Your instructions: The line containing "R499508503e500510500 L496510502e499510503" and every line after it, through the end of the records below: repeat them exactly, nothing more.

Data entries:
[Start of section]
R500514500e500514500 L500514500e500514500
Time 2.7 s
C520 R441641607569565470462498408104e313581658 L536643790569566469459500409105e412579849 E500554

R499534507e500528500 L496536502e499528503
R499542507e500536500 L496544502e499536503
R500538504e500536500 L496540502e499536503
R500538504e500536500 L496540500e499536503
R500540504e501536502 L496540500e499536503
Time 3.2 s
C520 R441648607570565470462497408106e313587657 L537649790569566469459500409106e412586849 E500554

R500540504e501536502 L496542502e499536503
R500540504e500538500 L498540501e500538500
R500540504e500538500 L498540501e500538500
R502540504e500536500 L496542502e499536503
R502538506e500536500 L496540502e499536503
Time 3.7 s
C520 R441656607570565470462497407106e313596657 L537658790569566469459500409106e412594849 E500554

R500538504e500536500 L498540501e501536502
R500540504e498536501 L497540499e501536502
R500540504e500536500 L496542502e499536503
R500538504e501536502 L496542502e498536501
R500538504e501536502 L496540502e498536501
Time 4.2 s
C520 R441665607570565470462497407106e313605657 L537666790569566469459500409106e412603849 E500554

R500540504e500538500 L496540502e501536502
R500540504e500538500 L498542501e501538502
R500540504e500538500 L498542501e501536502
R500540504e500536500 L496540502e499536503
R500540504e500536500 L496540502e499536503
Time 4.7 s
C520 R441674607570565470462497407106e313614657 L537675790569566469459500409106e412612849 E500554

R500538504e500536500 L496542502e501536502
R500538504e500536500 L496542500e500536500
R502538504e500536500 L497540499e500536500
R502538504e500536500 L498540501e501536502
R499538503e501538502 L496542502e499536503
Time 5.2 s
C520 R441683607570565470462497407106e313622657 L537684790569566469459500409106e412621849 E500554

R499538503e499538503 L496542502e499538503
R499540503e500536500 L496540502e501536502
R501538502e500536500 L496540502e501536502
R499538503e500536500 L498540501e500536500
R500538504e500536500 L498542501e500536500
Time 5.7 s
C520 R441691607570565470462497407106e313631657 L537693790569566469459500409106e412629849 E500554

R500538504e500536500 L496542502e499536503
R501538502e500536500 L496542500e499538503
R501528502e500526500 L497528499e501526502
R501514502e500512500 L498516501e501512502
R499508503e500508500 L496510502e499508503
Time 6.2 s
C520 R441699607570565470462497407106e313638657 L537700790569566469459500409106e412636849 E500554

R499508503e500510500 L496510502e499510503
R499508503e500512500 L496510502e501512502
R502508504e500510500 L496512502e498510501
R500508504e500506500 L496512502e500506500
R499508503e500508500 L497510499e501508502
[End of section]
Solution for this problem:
R499508503e500510500 L496510502e499510503
R499508503e500512500 L496510502e501512502
R502508504e500510500 L496512502e498510501
R500508504e500506500 L496512502e500506500
R499508503e500508500 L497510499e501508502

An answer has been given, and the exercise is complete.